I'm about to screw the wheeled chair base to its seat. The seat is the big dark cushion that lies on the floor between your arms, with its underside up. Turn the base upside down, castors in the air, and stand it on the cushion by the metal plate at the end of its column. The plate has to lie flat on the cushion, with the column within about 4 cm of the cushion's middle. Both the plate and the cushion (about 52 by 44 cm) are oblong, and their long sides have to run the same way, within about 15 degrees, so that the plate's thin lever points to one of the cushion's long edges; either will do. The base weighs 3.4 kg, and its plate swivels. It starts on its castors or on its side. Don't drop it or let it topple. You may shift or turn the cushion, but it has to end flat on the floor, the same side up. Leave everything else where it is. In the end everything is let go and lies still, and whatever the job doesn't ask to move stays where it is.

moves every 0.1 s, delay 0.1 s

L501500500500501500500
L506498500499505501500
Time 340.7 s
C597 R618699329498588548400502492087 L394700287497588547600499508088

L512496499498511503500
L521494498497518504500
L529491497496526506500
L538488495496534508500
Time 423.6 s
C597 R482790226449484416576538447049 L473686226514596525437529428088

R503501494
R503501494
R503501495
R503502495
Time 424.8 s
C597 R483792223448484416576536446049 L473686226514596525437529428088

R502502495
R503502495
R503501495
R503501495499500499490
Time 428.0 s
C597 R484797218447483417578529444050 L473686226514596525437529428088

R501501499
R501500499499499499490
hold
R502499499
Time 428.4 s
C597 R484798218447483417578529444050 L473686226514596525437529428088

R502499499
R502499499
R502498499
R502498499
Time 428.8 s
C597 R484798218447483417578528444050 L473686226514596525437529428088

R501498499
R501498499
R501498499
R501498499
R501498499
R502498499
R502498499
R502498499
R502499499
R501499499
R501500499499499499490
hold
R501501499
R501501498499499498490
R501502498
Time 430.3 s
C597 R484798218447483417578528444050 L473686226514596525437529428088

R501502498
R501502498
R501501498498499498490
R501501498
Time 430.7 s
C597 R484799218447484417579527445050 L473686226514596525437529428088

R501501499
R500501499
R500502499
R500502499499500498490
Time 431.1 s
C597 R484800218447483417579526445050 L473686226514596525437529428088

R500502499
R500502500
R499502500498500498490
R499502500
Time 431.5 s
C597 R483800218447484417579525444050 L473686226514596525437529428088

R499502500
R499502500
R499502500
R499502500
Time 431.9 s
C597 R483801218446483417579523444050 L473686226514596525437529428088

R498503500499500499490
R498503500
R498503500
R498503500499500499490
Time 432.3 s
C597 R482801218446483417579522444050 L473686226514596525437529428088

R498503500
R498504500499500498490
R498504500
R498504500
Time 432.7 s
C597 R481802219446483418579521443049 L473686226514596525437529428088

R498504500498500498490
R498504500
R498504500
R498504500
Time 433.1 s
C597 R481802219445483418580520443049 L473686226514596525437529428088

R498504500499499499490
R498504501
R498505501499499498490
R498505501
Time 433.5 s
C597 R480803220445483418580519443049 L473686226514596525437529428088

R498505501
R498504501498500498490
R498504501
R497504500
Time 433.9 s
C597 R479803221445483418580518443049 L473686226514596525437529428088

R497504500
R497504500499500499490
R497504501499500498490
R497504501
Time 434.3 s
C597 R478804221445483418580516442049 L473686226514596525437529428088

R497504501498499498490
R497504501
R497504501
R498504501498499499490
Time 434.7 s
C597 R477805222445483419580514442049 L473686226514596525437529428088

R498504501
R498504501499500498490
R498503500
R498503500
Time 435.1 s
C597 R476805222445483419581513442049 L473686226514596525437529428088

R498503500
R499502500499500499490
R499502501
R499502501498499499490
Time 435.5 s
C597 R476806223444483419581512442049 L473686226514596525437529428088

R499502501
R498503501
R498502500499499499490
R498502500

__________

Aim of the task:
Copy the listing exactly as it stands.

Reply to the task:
I'm about to screw the wheeled chair base to its seat. The seat is the big dark cushion that lies on the floor between your arms, with its underside up. Turn the base upside down, castors in the air, and stand it on the cushion by the metal plate at the end of its column. The plate has to lie flat on the cushion, with the column within about 4 cm of the cushion's middle. Both the plate and the cushion (about 52 by 44 cm) are oblong, and their long sides have to run the same way, within about 15 degrees, so that the plate's thin lever points to one of the cushion's long edges; either will do. The base weighs 3.4 kg, and its plate swivels. It starts on its castors or on its side. Don't drop it or let it topple. You may shift or turn the cushion, but it has to end flat on the floor, the same side up. Leave everything else where it is. In the end everything is let go and lies still, and whatever the job doesn't ask to move stays where it is.

moves every 0.1 s, delay 0.1 s

L501500500500501500500
L506498500499505501500
Time 340.7 s
C597 R618699329498588548400502492087 L394700287497588547600499508088

L512496499498511503500
L521494498497518504500
L529491497496526506500
L538488495496534508500
Time 423.6 s
C597 R482790226449484416576538447049 L473686226514596525437529428088

R503501494
R503501494
R503501495
R503502495
Time 424.8 s
C597 R483792223448484416576536446049 L473686226514596525437529428088

R502502495
R503502495
R503501495
R503501495499500499490
Time 428.0 s
C597 R484797218447483417578529444050 L473686226514596525437529428088

R501501499
R501500499499499499490
hold
R502499499
Time 428.4 s
C597 R484798218447483417578529444050 L473686226514596525437529428088

R502499499
R502499499
R502498499
R502498499
Time 428.8 s
C597 R484798218447483417578528444050 L473686226514596525437529428088

R501498499
R501498499
R501498499
R501498499
R501498499
R502498499
R502498499
R502498499
R502499499
R501499499
R501500499499499499490
hold
R501501499
R501501498499499498490
R501502498
Time 430.3 s
C597 R484798218447483417578528444050 L473686226514596525437529428088

R501502498
R501502498
R501501498498499498490
R501501498
Time 430.7 s
C597 R484799218447484417579527445050 L473686226514596525437529428088

R501501499
R500501499
R500502499
R500502499499500498490
Time 431.1 s
C597 R484800218447483417579526445050 L473686226514596525437529428088

R500502499
R500502500
R499502500498500498490
R499502500
Time 431.5 s
C597 R483800218447484417579525444050 L473686226514596525437529428088

R499502500
R499502500
R499502500
R499502500
Time 431.9 s
C597 R483801218446483417579523444050 L473686226514596525437529428088

R498503500499500499490
R498503500
R498503500
R498503500499500499490
Time 432.3 s
C597 R482801218446483417579522444050 L473686226514596525437529428088

R498503500
R498504500499500498490
R498504500
R498504500
Time 432.7 s
C597 R481802219446483418579521443049 L473686226514596525437529428088

R498504500498500498490
R498504500
R498504500
R498504500
Time 433.1 s
C597 R481802219445483418580520443049 L473686226514596525437529428088

R498504500499499499490
R498504501
R498505501499499498490
R498505501
Time 433.5 s
C597 R480803220445483418580519443049 L473686226514596525437529428088

R498505501
R498504501498500498490
R498504501
R497504500
Time 433.9 s
C597 R479803221445483418580518443049 L473686226514596525437529428088

R497504500
R497504500499500499490
R497504501499500498490
R497504501
Time 434.3 s
C597 R478804221445483418580516442049 L473686226514596525437529428088

R497504501498499498490
R497504501
R497504501
R498504501498499499490
Time 434.7 s
C597 R477805222445483419580514442049 L473686226514596525437529428088

R498504501
R498504501499500498490
R498503500
R498503500
Time 435.1 s
C597 R476805222445483419581513442049 L473686226514596525437529428088

R498503500
R499502500499500499490
R499502501
R499502501498499499490
Time 435.5 s
C597 R476806223444483419581512442049 L473686226514596525437529428088

R499502501
R498503501
R498502500499499499490
R498502500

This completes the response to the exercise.